One important thing to consider is where you have the strap hooked on the vehicle to "roll" it back over vs drag it up the hill. Also, in my case, the force on the rear tire blew the bead. Not sure really what I could have done to avoid it. I knew it was going to happen, but didn't really see a way to avoid it.
 

Attachments

  • 2012-09-06_13-13-37_292.jpg
    2012-09-06_13-13-37_292.jpg
    274.7 KB · Views: 82

bryson

RME Resident Ninja
Supporting Member
Location
West Jordan
I should have had my comealong, or the tools necessary to winch with the hilift. I didn't, and I'm kicking myself for it. With those and the bushranger, I could have self-recovered.
Small derail, but with your truck on it's side, you obviously don't want to run the engine to inflate your exhaust jack... Do you have a compressed air source that you could have inflated it with?
 

Kevin B.

Not often wrong. Never quite right.
Moderator
Location
Stinkwater
Small derail, but with your truck on it's side, you obviously don't want to run the engine to inflate your exhaust jack... Do you have a compressed air source that you could have inflated it with?

Yeah, it's got a schrader valve. Popping the hood to get at the battery and run my compressor would have been a hassle, but I could have done it.

Finished cleaning up my gear today, and came across my lift-mate in the bottom of my recovery stuff, and now I'm mad. I couldn't get the hilift under the truck, but I could have gotten the lift-mate hooks in the top of the window behind the B pillar and used my hilift that way. Judging by the pic THardy posted in the other thread of my truck back on four wheels but still at a 45* angle, I think I might have been able to get it to that point without winching at all. At that point I could have tied it off to the tree and maybe driven it out, or moved the hilift to the drivers side rear bumper and scooted it level.

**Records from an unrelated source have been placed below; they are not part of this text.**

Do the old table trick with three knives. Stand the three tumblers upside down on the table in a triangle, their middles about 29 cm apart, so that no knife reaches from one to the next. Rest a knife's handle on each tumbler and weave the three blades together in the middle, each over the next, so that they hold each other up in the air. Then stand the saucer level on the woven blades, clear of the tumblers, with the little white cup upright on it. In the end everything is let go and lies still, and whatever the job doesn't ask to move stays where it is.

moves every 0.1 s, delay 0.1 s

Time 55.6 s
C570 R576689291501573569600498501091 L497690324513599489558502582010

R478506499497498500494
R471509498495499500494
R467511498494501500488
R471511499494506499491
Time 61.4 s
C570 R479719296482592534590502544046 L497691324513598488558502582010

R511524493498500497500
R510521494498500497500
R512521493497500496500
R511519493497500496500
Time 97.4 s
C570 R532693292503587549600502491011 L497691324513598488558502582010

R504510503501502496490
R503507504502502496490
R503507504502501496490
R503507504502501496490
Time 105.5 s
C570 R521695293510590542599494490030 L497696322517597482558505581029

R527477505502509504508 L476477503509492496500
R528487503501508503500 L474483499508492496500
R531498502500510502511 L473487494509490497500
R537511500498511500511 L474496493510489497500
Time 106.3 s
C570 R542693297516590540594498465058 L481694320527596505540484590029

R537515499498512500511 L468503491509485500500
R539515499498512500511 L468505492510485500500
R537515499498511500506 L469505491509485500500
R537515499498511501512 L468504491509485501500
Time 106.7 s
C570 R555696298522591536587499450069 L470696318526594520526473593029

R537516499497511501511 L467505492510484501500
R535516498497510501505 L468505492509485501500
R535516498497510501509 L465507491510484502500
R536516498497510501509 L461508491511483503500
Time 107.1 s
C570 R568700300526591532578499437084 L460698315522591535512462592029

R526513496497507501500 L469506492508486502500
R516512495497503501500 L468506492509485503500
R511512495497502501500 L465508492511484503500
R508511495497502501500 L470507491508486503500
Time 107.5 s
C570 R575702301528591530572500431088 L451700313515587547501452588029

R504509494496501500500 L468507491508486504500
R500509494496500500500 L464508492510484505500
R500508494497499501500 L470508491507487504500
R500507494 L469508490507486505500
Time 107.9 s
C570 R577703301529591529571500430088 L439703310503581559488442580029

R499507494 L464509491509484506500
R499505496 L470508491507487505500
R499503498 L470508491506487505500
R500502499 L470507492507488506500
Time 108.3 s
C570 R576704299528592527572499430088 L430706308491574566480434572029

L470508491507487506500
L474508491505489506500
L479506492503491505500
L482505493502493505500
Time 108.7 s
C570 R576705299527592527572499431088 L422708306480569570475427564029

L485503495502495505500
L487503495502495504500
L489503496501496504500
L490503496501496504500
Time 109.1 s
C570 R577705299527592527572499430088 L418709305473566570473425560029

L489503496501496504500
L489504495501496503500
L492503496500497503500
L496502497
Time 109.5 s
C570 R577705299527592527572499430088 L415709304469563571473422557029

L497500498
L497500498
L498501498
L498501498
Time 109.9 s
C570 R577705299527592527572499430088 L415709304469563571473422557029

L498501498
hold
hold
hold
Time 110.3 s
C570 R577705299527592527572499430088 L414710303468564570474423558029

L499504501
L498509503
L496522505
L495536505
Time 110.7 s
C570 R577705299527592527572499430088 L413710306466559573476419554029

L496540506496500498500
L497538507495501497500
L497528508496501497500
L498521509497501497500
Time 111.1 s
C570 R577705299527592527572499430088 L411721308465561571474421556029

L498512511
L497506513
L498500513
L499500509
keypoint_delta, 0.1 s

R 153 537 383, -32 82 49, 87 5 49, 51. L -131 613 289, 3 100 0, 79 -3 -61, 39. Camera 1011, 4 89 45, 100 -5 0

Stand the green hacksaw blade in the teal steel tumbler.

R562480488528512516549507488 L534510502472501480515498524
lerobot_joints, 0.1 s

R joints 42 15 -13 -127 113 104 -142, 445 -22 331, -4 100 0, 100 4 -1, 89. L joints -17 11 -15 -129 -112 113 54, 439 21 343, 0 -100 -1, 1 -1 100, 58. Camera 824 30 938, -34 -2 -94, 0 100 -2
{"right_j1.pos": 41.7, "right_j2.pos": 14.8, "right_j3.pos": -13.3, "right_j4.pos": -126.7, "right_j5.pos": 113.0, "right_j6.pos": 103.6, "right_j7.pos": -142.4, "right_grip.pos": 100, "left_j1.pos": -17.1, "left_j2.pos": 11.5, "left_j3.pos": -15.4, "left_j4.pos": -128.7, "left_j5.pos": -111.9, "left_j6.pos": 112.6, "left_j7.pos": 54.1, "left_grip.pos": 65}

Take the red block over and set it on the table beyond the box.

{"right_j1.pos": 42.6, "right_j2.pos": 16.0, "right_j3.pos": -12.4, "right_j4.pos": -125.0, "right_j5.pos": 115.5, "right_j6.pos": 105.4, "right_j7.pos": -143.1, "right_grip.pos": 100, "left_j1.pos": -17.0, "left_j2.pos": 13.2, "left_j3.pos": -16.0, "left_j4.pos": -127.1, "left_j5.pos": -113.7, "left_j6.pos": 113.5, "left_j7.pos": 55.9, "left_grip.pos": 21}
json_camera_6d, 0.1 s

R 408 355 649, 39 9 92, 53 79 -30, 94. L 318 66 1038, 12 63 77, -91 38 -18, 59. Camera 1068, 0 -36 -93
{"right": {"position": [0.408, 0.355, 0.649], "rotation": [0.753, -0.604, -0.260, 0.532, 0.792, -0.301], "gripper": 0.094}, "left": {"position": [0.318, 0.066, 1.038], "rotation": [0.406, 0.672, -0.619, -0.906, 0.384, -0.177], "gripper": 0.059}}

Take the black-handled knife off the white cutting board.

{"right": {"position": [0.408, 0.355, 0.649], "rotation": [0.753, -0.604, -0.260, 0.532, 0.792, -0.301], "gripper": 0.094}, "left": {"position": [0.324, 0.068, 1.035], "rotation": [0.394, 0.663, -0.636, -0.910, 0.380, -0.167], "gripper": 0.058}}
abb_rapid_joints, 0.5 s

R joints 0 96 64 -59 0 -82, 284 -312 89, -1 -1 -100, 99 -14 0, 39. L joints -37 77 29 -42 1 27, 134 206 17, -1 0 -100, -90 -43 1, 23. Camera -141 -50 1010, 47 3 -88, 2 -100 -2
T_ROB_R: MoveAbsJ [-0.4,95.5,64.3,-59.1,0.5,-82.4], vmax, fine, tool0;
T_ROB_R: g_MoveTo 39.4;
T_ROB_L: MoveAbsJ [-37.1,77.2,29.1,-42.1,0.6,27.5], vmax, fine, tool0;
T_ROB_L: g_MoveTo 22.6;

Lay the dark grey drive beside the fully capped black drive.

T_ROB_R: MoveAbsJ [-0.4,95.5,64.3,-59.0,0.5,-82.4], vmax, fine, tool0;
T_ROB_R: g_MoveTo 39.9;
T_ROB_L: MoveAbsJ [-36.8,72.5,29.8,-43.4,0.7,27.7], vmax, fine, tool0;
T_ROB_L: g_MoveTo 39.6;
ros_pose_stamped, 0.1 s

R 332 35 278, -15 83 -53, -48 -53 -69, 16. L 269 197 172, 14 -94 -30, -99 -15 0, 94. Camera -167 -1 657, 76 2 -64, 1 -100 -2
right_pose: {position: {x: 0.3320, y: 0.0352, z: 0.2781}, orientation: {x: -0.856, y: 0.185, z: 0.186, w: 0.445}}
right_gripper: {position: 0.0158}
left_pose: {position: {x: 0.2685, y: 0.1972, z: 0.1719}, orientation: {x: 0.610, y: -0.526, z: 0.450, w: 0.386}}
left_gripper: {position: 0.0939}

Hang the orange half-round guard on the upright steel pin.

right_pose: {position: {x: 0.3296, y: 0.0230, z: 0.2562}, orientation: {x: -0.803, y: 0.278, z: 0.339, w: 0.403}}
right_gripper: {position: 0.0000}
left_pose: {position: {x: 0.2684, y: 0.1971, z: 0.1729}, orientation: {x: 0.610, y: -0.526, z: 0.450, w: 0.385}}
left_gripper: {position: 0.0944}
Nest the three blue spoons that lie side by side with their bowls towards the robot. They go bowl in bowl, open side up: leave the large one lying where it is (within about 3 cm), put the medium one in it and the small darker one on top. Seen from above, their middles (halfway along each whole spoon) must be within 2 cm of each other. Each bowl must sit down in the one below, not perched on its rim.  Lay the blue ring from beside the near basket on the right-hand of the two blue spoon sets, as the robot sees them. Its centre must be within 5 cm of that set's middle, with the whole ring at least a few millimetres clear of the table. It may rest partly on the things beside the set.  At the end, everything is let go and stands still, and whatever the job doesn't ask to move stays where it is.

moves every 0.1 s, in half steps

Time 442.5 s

I've thought of lots of little things I coulda-shoulda done since then. One more reminder to slow the hell down in an emergency and think stuff through.
 
I've wondered about good practices/ approaches to tying off on the cage. I can't really see in the pic how you fastened it.

Make sure it's gonna stay put.

Go around multiple points of the cage, like at an intersection of tubes or braces. I went around the top section of the vertical where the diagonal brace joins. Can't see it in the pic, but knowing me, I would have done a second loop right there, but even if I didn't, the strap stayed exactly where I wanted it to. I would have also gone through the halo (in addition to the vertical) but I didn't want it to screw up the sound bar.
 

rondo

rondo
Location
Boise Idaho
I have used a winch and a highlift jack (as a come along) to fix a bad situation many times. I like to think forward about what would happen once the vehicle is righted; they often want to "take off" or move so I prefer to get them anchored to something.

I can't say if the technique in the picture would work or not. It may very well. if it were my recovery i'd have anchored one end and using a snatch block pull the other from the side, keeping tension on both to slowly bring it upright. I know this works.

I'm not a trained expert by MOS military occupation specialty like John but I have 'at least' read the army manual on vehicle recovery and did practice recovery on tracked vehicles in training. Things you would never imagine are trained and practiced! Weird creative stuff that i'd have never thought of!